Per Mohammad's request, I will give a proof. I think this is a nice theorem because it characterizes a certain combinatorial property of partial orders in terms of model comparison with generic extensions, like the distributivity properties. I have found some use of it in comparing submodels of generic extensions.

For a partial order $P$, let $d(P)$ be the least size of a dense subset of $P$. For a given $P$, and $q \leq p$ in $P$, $d(P \restriction q) \leq d(P \restriction p)$. Call an element of $P$ "$d$-stable" if $(\forall q \leq p) d(P \restriction q) = d(P \restriction p)$. By well-foundedness, the $d$-stable elements are dense.

Let $G$ be $P$-generic over $M$. Suppose there is $p \in G$ with $d(P \restriction p) < \kappa$, and let $D \subseteq P \restriction p$ witness this. Then $p \Vdash \kappa$ is regular. Let $A \in M[G]$ be a set of ordinals of size $\kappa$, and let $\dot{A}$ be a name for it. $A = \{ \alpha : (\exists q \in D \cap G) q \Vdash \check{\alpha} \in \dot{A} \}$, so for some $q \in D \cap G$, $B = \{ \alpha : q \Vdash \check{\alpha} \in \dot{A} \}$ has size $\kappa$.

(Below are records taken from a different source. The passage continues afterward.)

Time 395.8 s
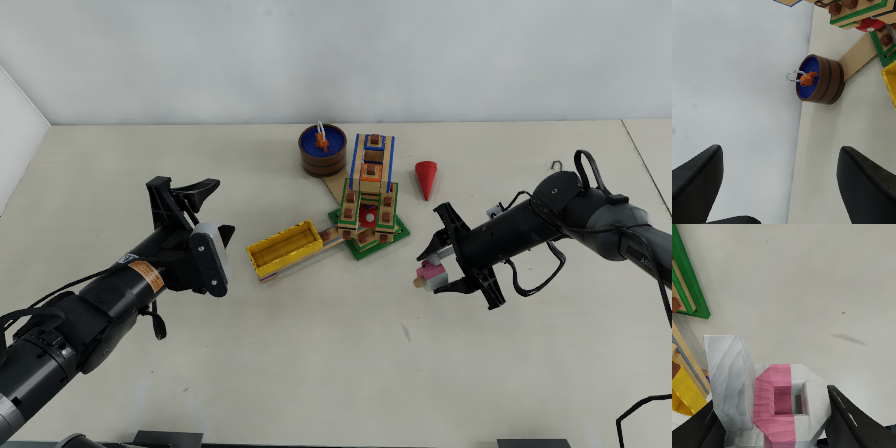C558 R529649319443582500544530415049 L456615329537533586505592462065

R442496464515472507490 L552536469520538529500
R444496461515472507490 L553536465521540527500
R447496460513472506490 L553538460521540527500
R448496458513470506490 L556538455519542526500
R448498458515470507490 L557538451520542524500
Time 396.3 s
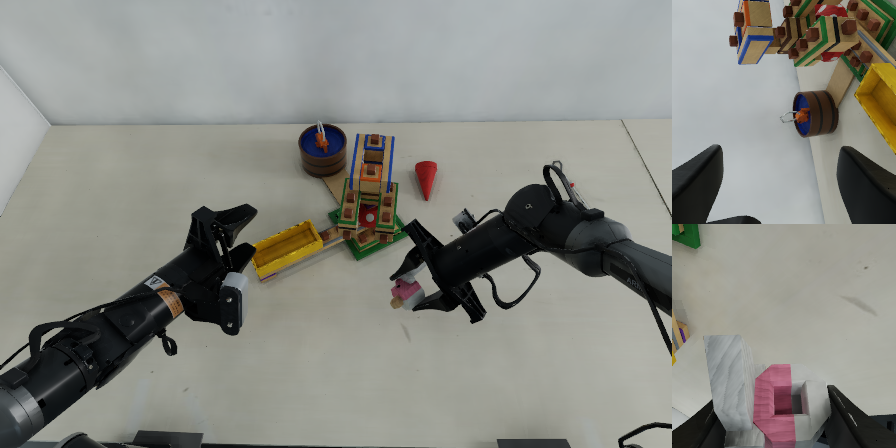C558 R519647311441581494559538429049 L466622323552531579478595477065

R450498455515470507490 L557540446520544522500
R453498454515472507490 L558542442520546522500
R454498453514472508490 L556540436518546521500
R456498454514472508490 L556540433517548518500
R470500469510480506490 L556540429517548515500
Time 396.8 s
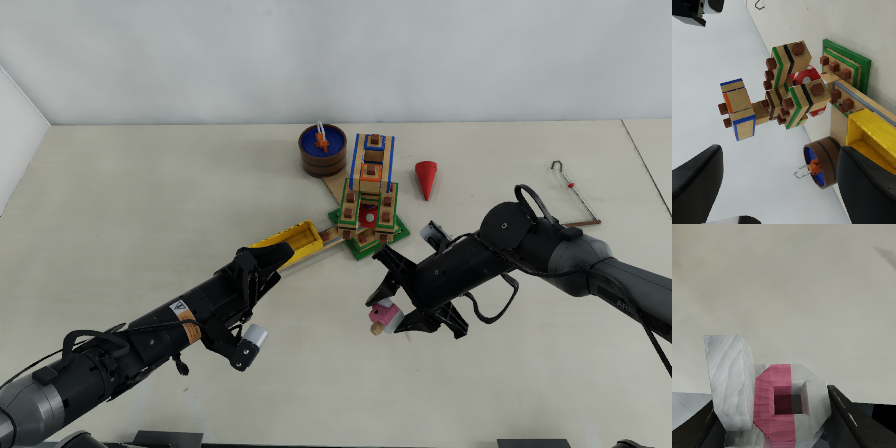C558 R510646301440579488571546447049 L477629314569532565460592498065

Suppose now that $p \in G$ is $d$-stable, and $d(P \restriction p) = \kappa$. We will find a set of ordinals $A \in M[G]$ unbounded in $\kappa$ that contains no unbounded set from $M$. This suffices because, although $\kappa$ may no longer be regular, the function $f : \kappa \to A$ defined by $f(\alpha) =$ the least $\beta \in A$ above $\alpha$, is an object of size $|\kappa|$, and if it had a size-$\kappa$ subset $g \in M$, then the range of $g$ would be an unbounded subset of $A$ from $M$.

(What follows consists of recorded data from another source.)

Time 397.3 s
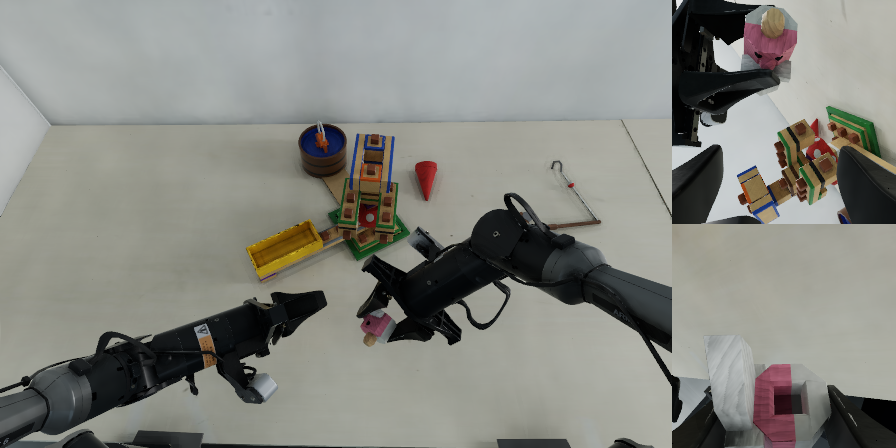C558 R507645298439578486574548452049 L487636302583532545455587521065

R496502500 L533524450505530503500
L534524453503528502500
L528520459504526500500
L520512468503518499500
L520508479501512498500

Let $D \subseteq P \restriction p$ be dense, and recursively construct $D' \subseteq D$ also dense, and with the property that for all $q \in D'$, $| \{ r \in D' : r \geq q \}| < \kappa$ (exercise). Let $D' = \langle p_\alpha : \alpha < \kappa \rangle$, and in $M[G]$ consider $A = \{ \alpha : p_\alpha \in D' \cap G \}$. $A$ is unbounded in $\kappa$ (exercise). If we had $q \in D'$ and an unbounded $B \in M$ such that $q \Vdash \check{B} \subseteq \dot{A}$, then $\{ p_\alpha : \alpha \in B \} \subseteq D'$, and by separativity, $q \leq p_\alpha$ for all $\alpha \in B$, which contradicts the property of $D'$.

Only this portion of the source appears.